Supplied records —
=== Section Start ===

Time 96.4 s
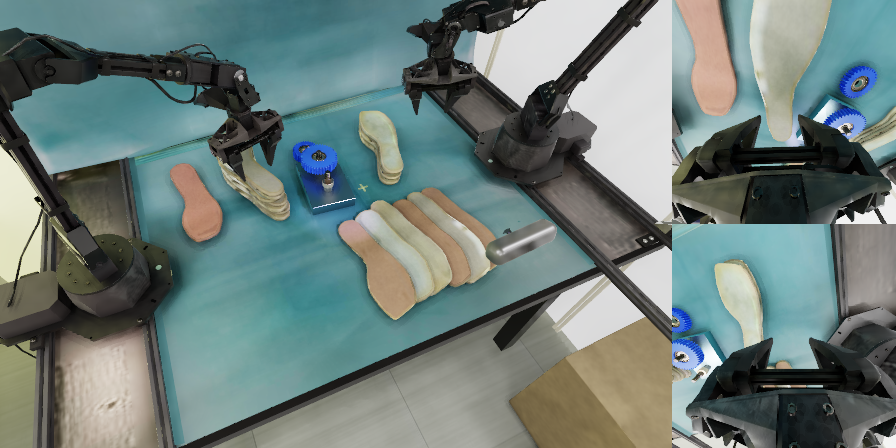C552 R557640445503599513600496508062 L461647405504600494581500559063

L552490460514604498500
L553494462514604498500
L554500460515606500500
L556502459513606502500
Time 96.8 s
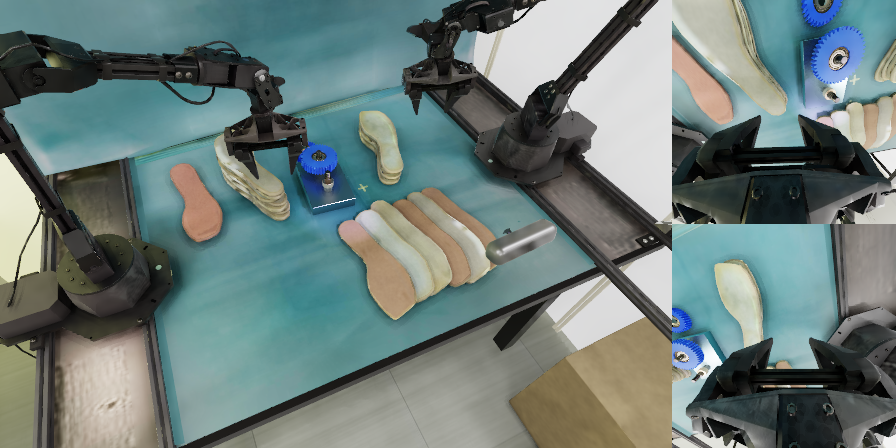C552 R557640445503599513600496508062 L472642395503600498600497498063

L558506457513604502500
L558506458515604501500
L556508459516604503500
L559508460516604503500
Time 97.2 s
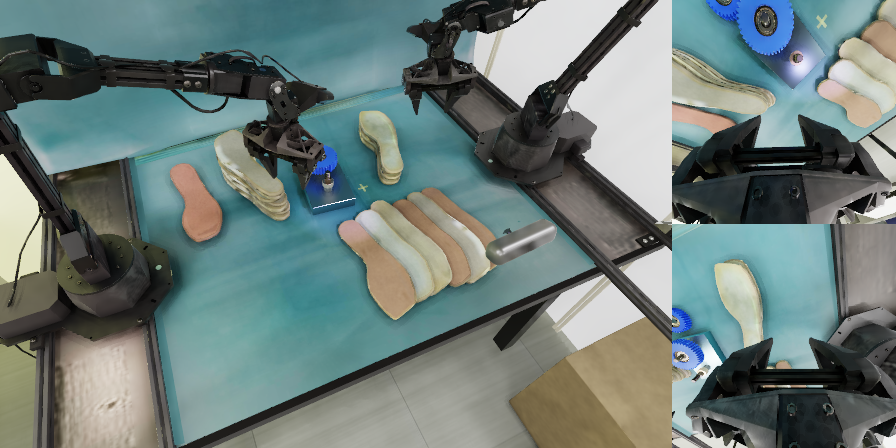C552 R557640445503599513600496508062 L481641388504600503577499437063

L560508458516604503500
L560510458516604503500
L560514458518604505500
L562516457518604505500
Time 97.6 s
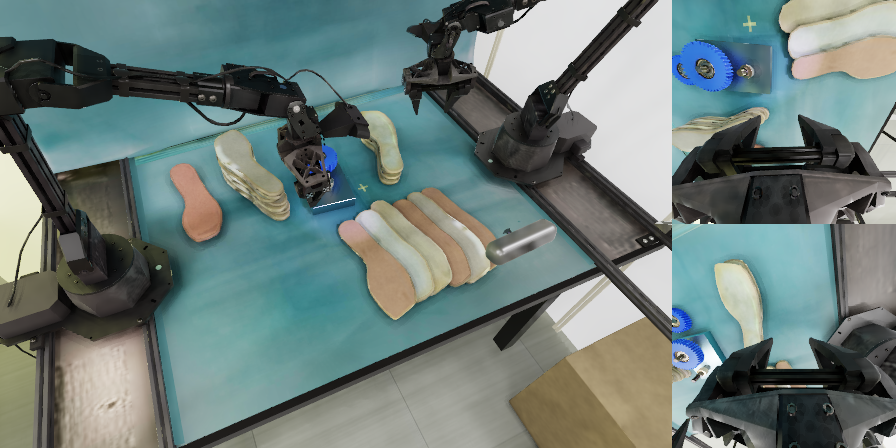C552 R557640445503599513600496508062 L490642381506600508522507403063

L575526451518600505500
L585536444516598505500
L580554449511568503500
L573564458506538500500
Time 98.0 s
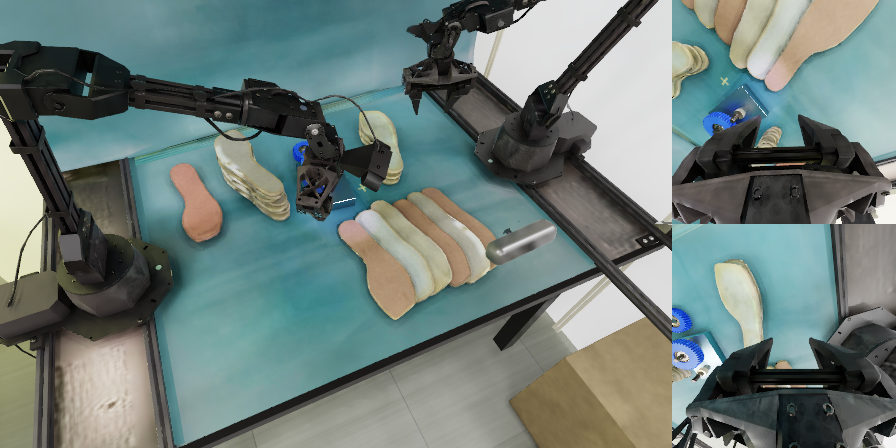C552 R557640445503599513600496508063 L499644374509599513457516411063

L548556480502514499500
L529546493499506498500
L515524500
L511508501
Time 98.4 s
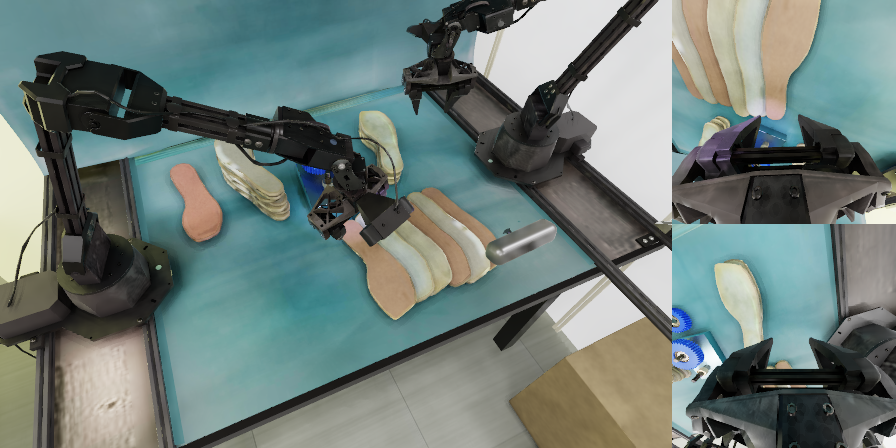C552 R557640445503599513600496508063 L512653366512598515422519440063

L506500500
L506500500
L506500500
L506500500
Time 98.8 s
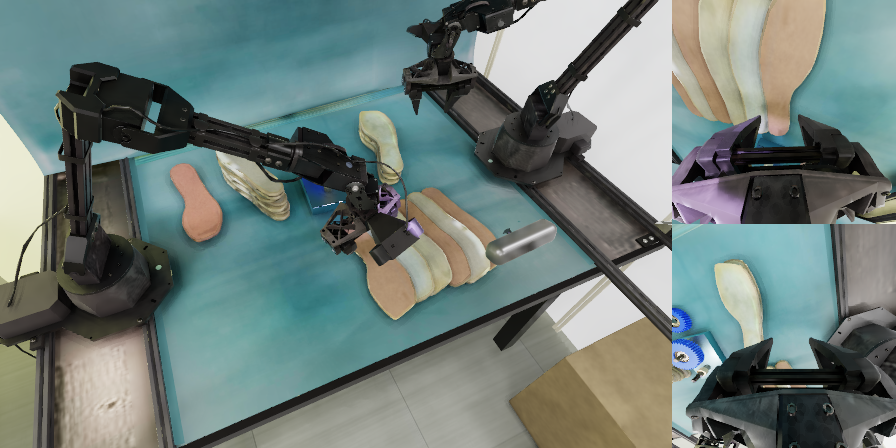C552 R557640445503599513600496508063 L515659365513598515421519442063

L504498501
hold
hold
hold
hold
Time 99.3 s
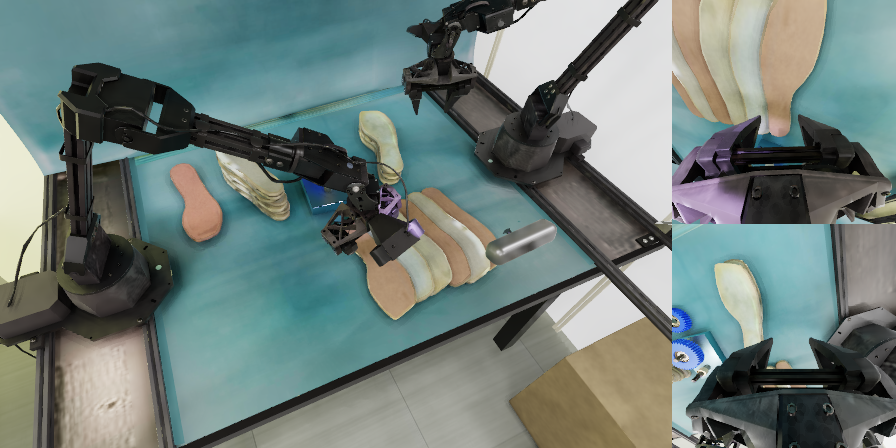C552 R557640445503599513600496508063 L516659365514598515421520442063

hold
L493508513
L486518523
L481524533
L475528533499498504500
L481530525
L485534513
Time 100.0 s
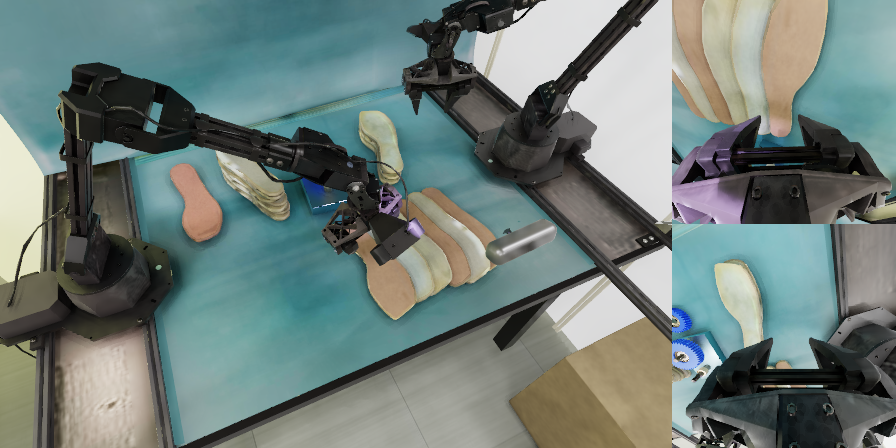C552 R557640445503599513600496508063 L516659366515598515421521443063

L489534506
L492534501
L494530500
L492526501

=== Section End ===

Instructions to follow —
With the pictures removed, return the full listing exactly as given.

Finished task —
Time 96.4 s
C552 R557640445503599513600496508062 L461647405504600494581500559063

L552490460514604498500
L553494462514604498500
L554500460515606500500
L556502459513606502500
Time 96.8 s
C552 R557640445503599513600496508062 L472642395503600498600497498063

L558506457513604502500
L558506458515604501500
L556508459516604503500
L559508460516604503500
Time 97.2 s
C552 R557640445503599513600496508062 L481641388504600503577499437063

L560508458516604503500
L560510458516604503500
L560514458518604505500
L562516457518604505500
Time 97.6 s
C552 R557640445503599513600496508062 L490642381506600508522507403063

L575526451518600505500
L585536444516598505500
L580554449511568503500
L573564458506538500500
Time 98.0 s
C552 R557640445503599513600496508063 L499644374509599513457516411063

L548556480502514499500
L529546493499506498500
L515524500
L511508501
Time 98.4 s
C552 R557640445503599513600496508063 L512653366512598515422519440063

L506500500
L506500500
L506500500
L506500500
Time 98.8 s
C552 R557640445503599513600496508063 L515659365513598515421519442063

L504498501
hold
hold
hold
hold
Time 99.3 s
C552 R557640445503599513600496508063 L516659365514598515421520442063

hold
L493508513
L486518523
L481524533
L475528533499498504500
L481530525
L485534513
Time 100.0 s
C552 R557640445503599513600496508063 L516659366515598515421521443063

L489534506
L492534501
L494530500
L492526501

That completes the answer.